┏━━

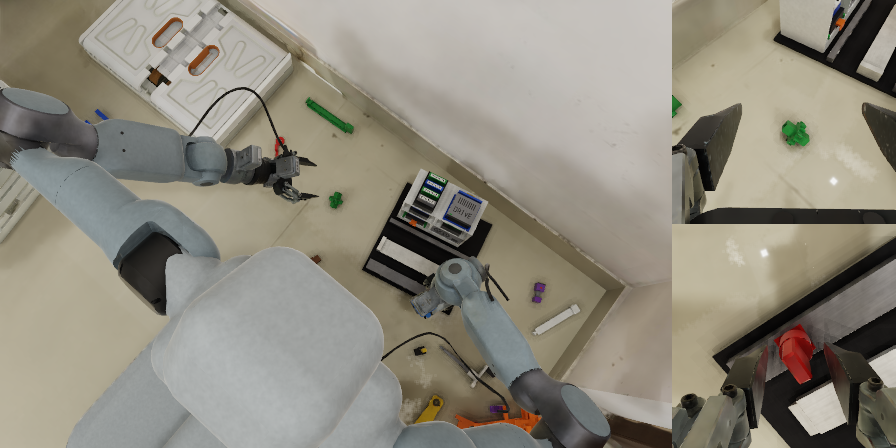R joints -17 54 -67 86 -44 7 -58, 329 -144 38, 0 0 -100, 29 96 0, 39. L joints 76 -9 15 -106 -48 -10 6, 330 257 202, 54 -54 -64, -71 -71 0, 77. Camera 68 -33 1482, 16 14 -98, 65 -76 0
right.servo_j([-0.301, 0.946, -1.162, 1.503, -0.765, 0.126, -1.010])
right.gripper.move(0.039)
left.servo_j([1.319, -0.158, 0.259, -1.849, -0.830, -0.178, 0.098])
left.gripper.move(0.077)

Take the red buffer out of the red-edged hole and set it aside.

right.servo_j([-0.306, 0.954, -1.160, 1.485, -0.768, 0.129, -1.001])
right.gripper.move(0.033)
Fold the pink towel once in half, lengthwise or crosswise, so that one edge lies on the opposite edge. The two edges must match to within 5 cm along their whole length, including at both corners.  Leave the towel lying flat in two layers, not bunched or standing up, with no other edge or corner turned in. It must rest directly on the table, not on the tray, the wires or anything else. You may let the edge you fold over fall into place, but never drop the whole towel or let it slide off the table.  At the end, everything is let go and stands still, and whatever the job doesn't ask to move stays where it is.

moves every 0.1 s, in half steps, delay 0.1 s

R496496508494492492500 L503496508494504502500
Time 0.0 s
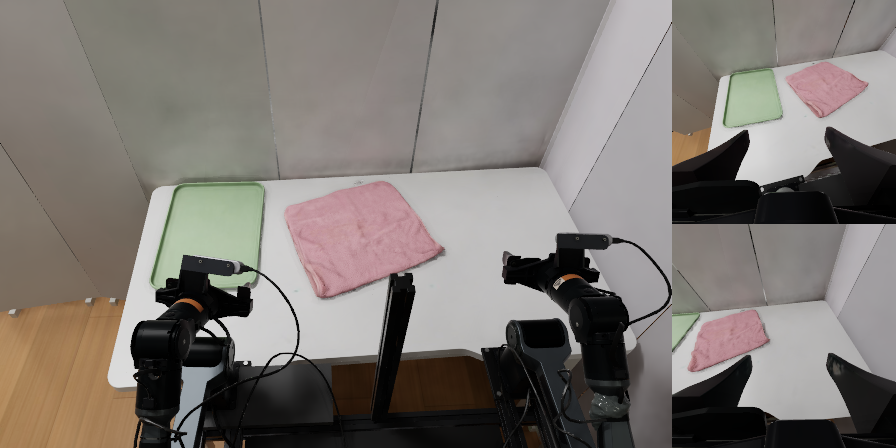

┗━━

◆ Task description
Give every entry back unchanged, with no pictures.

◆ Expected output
R joints -17 54 -67 86 -44 7 -58, 329 -144 38, 0 0 -100, 29 96 0, 39. L joints 76 -9 15 -106 -48 -10 6, 330 257 202, 54 -54 -64, -71 -71 0, 77. Camera 68 -33 1482, 16 14 -98, 65 -76 0
right.servo_j([-0.301, 0.946, -1.162, 1.503, -0.765, 0.126, -1.010])
right.gripper.move(0.039)
left.servo_j([1.319, -0.158, 0.259, -1.849, -0.830, -0.178, 0.098])
left.gripper.move(0.077)

Take the red buffer out of the red-edged hole and set it aside.

right.servo_j([-0.306, 0.954, -1.160, 1.485, -0.768, 0.129, -1.001])
right.gripper.move(0.033)
Fold the pink towel once in half, lengthwise or crosswise, so that one edge lies on the opposite edge. The two edges must match to within 5 cm along their whole length, including at both corners.  Leave the towel lying flat in two layers, not bunched or standing up, with no other edge or corner turned in. It must rest directly on the table, not on the tray, the wires or anything else. You may let the edge you fold over fall into place, but never drop the whole towel or let it slide off the table.  At the end, everything is let go and stands still, and whatever the job doesn't ask to move stays where it is.

moves every 0.1 s, in half steps, delay 0.1 s

R496496508494492492500 L503496508494504502500
Time 0.0 s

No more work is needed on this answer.